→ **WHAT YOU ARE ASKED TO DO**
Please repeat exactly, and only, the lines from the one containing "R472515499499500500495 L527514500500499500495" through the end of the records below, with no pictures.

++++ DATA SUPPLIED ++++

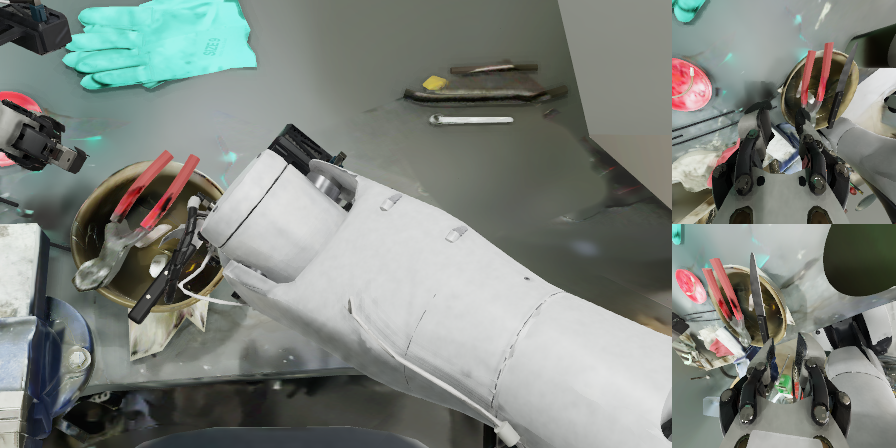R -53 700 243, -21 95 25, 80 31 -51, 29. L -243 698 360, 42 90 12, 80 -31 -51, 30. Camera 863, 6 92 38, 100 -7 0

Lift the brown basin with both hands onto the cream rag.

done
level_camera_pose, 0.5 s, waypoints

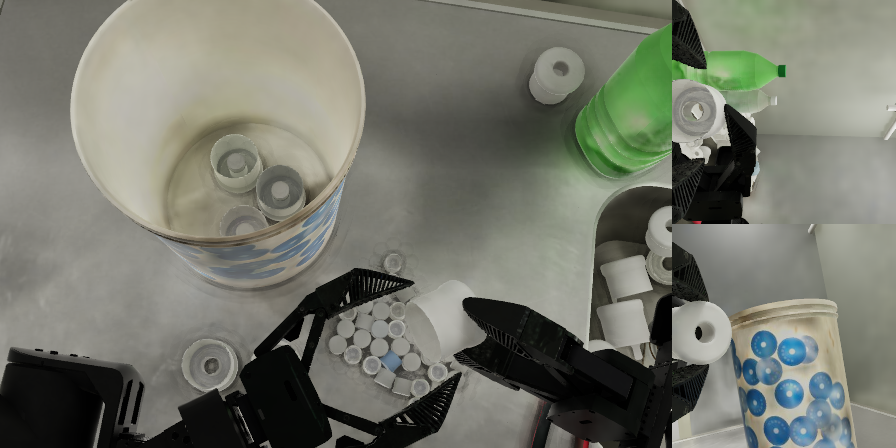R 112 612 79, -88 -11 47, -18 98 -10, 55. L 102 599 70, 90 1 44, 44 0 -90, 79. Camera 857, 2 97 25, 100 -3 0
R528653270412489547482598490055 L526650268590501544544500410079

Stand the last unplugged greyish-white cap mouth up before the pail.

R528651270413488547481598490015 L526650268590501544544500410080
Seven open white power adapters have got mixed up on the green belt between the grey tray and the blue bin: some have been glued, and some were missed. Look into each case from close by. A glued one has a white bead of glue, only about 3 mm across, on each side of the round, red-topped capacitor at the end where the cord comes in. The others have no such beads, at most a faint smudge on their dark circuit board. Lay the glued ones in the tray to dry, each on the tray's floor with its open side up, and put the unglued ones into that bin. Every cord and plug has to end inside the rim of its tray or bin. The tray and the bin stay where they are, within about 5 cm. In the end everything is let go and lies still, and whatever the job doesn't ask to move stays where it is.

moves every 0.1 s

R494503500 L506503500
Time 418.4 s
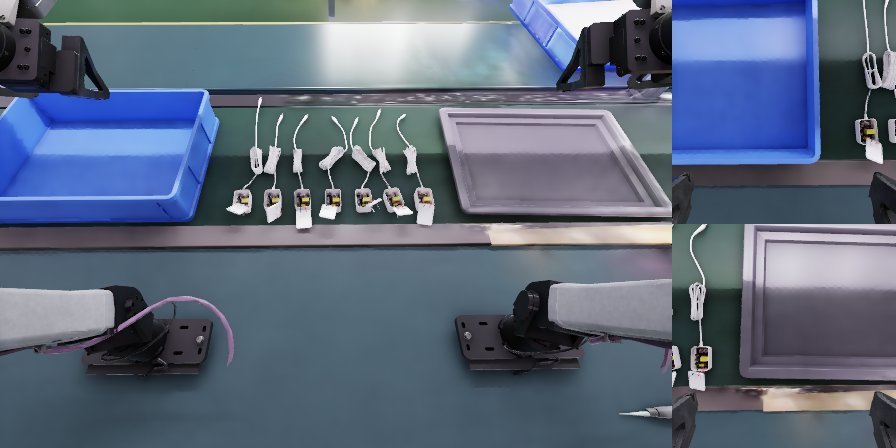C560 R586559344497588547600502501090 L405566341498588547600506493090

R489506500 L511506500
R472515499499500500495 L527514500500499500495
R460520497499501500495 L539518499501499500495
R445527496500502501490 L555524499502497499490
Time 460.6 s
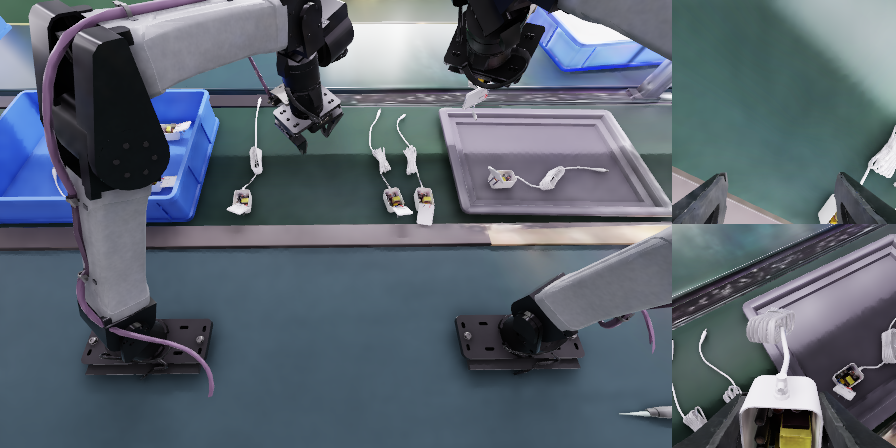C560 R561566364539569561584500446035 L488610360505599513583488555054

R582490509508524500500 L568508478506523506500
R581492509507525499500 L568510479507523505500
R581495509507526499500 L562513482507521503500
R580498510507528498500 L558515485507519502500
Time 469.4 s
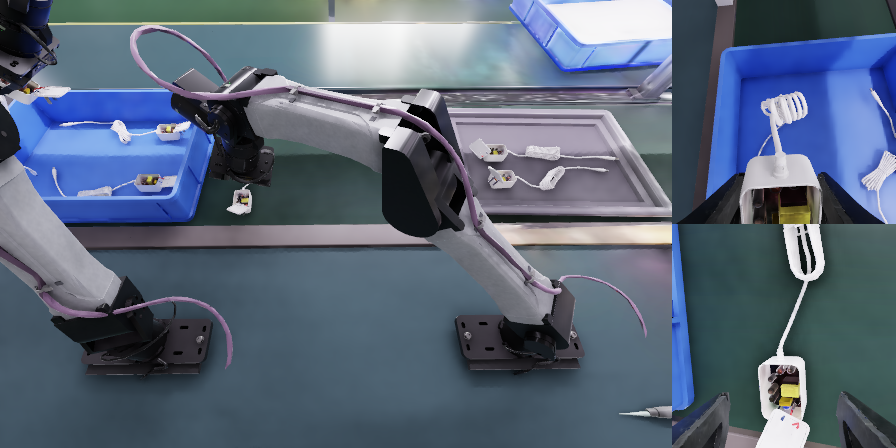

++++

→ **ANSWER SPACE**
R472515499499500500495 L527514500500499500495
R460520497499501500495 L539518499501499500495
R445527496500502501490 L555524499502497499490
Time 460.6 s
C560 R561566364539569561584500446035 L488610360505599513583488555054

R582490509508524500500 L568508478506523506500
R581492509507525499500 L568510479507523505500
R581495509507526499500 L562513482507521503500
R580498510507528498500 L558515485507519502500
Time 469.4 s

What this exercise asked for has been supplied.